Integrating multi-level normalization and graph convolutions for robust EEG-based deception detection
摘要
Electroencephalography (EEG)-based deception detection provides a promising alternative to conventional polygraph methods by directly measuring neural activity with millisecond-level temporal precision. This paper presents an end-to-end framework that integrates a rigorous preprocessing pipeline with a graph convolutional neural network (GCNN)-based feature extractor and a deep learning classifier to distinguish truthful from deceptive responses. EEG signals were segmented into overlapping epochs to preserve temporal dynamics and increase the number of training samples. To prevent data leakage, all epochs originating from the same trial were assigned exclusively to a single data partition.
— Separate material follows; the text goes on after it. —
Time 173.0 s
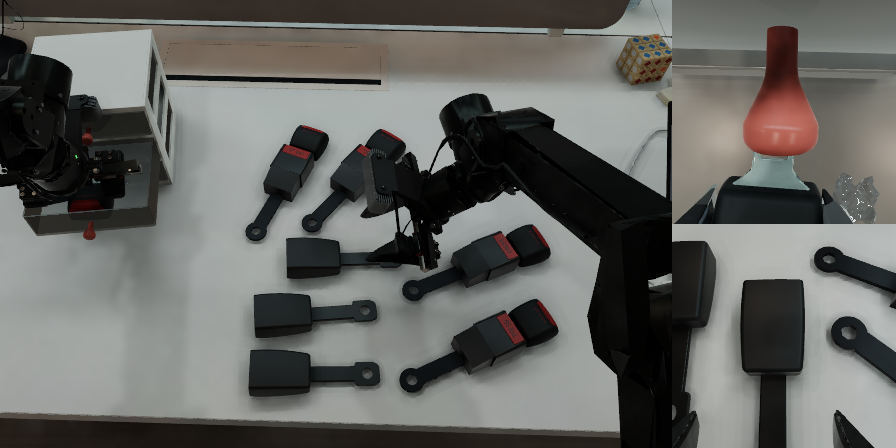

A two-stage normalization strategy was employed, consisting of subject-wise standardization to reduce individual baseline differences and domain-invariant normalization to minimize inter-subject variability. To improve robustness and generalization, Gaussian noise injection and channel dropout were incorporated as data augmentation techniques. Unlike conventional convolutional neural networks (CNNs), which primarily capture local temporal dependencies, the proposed GCNN explicitly models the EEG electrode configuration as a graph, where nodes represent channels and edges encode spatial proximity and functional connectivity. Through graph convolution operations, information is propagated across neighboring electrodes, enabling the extraction of both local and global neural patterns relevant to deception detection. The classification stage employs a multi-layer perceptron (MLP) that transforms the learned GCNN representations into class probabilities, with dropout regularization and early stopping applied to mitigate overfitting. To evaluate cross-subject generalization, a leave-one-subject-out (LOSO) validation strategy was adopted, where data from each subject were held out for testing while the model was trained on the remaining subjects. Performance was assessed using accuracy, precision, recall, and F1-score across all LOSO folds. Experimental results demonstrate that the proposed framework effectively captures discriminative spatiotemporal EEG patterns with 81% accuracy on a private dataset and 84.9% accuracy on the publicly available LieWaves dataset, and provides robust performance for subject-independent deception detection, highlighting the potential of GCNN-based architectures for EEG-based lie detection.